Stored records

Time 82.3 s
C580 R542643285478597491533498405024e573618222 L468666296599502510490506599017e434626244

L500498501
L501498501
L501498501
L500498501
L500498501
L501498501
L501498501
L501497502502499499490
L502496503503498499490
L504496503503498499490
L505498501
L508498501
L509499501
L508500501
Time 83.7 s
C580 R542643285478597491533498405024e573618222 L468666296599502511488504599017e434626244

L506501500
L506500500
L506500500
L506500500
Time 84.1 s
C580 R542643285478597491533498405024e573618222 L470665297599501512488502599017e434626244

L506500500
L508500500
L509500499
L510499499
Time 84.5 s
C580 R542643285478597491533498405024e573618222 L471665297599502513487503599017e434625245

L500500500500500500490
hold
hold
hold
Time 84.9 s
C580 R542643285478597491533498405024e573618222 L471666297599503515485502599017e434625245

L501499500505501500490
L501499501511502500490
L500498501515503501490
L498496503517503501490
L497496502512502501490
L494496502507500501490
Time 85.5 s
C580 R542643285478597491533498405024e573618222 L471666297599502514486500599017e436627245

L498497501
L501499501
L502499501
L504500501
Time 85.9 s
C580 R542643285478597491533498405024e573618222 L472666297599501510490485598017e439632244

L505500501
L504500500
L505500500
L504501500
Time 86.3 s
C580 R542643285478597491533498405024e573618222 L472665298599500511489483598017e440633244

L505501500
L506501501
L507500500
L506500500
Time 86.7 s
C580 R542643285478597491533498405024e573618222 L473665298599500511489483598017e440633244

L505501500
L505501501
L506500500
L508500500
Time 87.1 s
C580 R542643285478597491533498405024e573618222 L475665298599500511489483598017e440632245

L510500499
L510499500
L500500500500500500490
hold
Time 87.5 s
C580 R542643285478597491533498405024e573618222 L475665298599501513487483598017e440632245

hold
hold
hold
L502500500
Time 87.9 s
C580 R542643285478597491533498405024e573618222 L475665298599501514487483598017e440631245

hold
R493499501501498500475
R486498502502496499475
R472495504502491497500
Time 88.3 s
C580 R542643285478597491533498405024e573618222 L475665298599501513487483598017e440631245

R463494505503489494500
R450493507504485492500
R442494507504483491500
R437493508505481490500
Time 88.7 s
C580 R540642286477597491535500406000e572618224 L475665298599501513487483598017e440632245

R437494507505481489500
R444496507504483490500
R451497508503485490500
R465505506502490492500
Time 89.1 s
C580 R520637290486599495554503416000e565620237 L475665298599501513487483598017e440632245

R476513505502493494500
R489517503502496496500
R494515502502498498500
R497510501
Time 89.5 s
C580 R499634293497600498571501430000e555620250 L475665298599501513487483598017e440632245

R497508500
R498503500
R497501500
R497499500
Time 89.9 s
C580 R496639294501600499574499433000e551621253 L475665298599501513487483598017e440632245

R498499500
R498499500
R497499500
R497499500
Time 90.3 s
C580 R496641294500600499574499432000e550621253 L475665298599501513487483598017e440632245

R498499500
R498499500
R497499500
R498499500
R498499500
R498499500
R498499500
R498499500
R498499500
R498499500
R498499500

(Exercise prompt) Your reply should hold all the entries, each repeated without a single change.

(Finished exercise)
Time 82.3 s
C580 R542643285478597491533498405024e573618222 L468666296599502510490506599017e434626244

L500498501
L501498501
L501498501
L500498501
L500498501
L501498501
L501498501
L501497502502499499490
L502496503503498499490
L504496503503498499490
L505498501
L508498501
L509499501
L508500501
Time 83.7 s
C580 R542643285478597491533498405024e573618222 L468666296599502511488504599017e434626244

L506501500
L506500500
L506500500
L506500500
Time 84.1 s
C580 R542643285478597491533498405024e573618222 L470665297599501512488502599017e434626244

L506500500
L508500500
L509500499
L510499499
Time 84.5 s
C580 R542643285478597491533498405024e573618222 L471665297599502513487503599017e434625245

L500500500500500500490
hold
hold
hold
Time 84.9 s
C580 R542643285478597491533498405024e573618222 L471666297599503515485502599017e434625245

L501499500505501500490
L501499501511502500490
L500498501515503501490
L498496503517503501490
L497496502512502501490
L494496502507500501490
Time 85.5 s
C580 R542643285478597491533498405024e573618222 L471666297599502514486500599017e436627245

L498497501
L501499501
L502499501
L504500501
Time 85.9 s
C580 R542643285478597491533498405024e573618222 L472666297599501510490485598017e439632244

L505500501
L504500500
L505500500
L504501500
Time 86.3 s
C580 R542643285478597491533498405024e573618222 L472665298599500511489483598017e440633244

L505501500
L506501501
L507500500
L506500500
Time 86.7 s
C580 R542643285478597491533498405024e573618222 L473665298599500511489483598017e440633244

L505501500
L505501501
L506500500
L508500500
Time 87.1 s
C580 R542643285478597491533498405024e573618222 L475665298599500511489483598017e440632245

L510500499
L510499500
L500500500500500500490
hold
Time 87.5 s
C580 R542643285478597491533498405024e573618222 L475665298599501513487483598017e440632245

hold
hold
hold
L502500500
Time 87.9 s
C580 R542643285478597491533498405024e573618222 L475665298599501514487483598017e440631245

hold
R493499501501498500475
R486498502502496499475
R472495504502491497500
Time 88.3 s
C580 R542643285478597491533498405024e573618222 L475665298599501513487483598017e440631245

R463494505503489494500
R450493507504485492500
R442494507504483491500
R437493508505481490500
Time 88.7 s
C580 R540642286477597491535500406000e572618224 L475665298599501513487483598017e440632245

R437494507505481489500
R444496507504483490500
R451497508503485490500
R465505506502490492500
Time 89.1 s
C580 R520637290486599495554503416000e565620237 L475665298599501513487483598017e440632245

R476513505502493494500
R489517503502496496500
R494515502502498498500
R497510501
Time 89.5 s
C580 R499634293497600498571501430000e555620250 L475665298599501513487483598017e440632245

R497508500
R498503500
R497501500
R497499500
Time 89.9 s
C580 R496639294501600499574499433000e551621253 L475665298599501513487483598017e440632245

R498499500
R498499500
R497499500
R497499500
Time 90.3 s
C580 R496641294500600499574499432000e550621253 L475665298599501513487483598017e440632245

R498499500
R498499500
R497499500
R498499500
R498499500
R498499500
R498499500
R498499500
R498499500
R498499500
R498499500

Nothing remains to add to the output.